12-18-2013, 02:24 PM
I kind of threw off the guy at the gym when I said my reason for exercising was to be healthy, not to lose weight. While losing weight is a bonus, I know that I can be overweight and still be healthy. I just don't want to die at a young age because I can't get off my butt and eat right.
12-18-2013, 02:42 PM
When I started this journey, I vowed to myself that I would not allow the scale to affect my efforts. I was going to make healthy changes and stick with them regardless of the impact or lack of impact on the scale.
"This time," from the very start, I vowed to keep "doing this" even if the best I could manage is "not gaining," or even constantly losing and relosing the same few pounds. In the past yoyoing or stalling would inspire me to give up, which resulted in uncontrolled gaining.

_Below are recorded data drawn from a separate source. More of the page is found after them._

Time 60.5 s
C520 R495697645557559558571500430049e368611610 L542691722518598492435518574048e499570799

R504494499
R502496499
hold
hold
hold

Even if I had never lost any weight and had only been able to keep my weight from exceeding my top weight of 394 lbs, all my efforts would have been worth it.
I've lost about 100 lbs, but so slowly that it has mostly felt more like not losing at all. In the past, I would have called this failure. Now I call it "succeeding at not gaining." Even when I see a gain on the scale, I have an opportunity at the next weigh-in to successfully "not gain."
I weight at least twice daily and almost every time I get on the scale I get to feel rewarded for not gaining as opposed to feeling punished for failing to lose (or for not losing fast enough).
What's most awesome about focusing on "not gaining" is that there are no punishments for "not losing" and the rewards for "not gaining" keep the motivation levels high and frustration levels low - there's never any reason or temptation to give up or allow regain unless I allow myself to think and feel the "old way" in which "not losing" feels every bit as bad as regaining (sometimes worse)..
01-01-2014, 04:23 PM
Laurie Dawn, Your post is so inspirational because of your commitment to health and fitness rather than a number on the scale. You are awesome!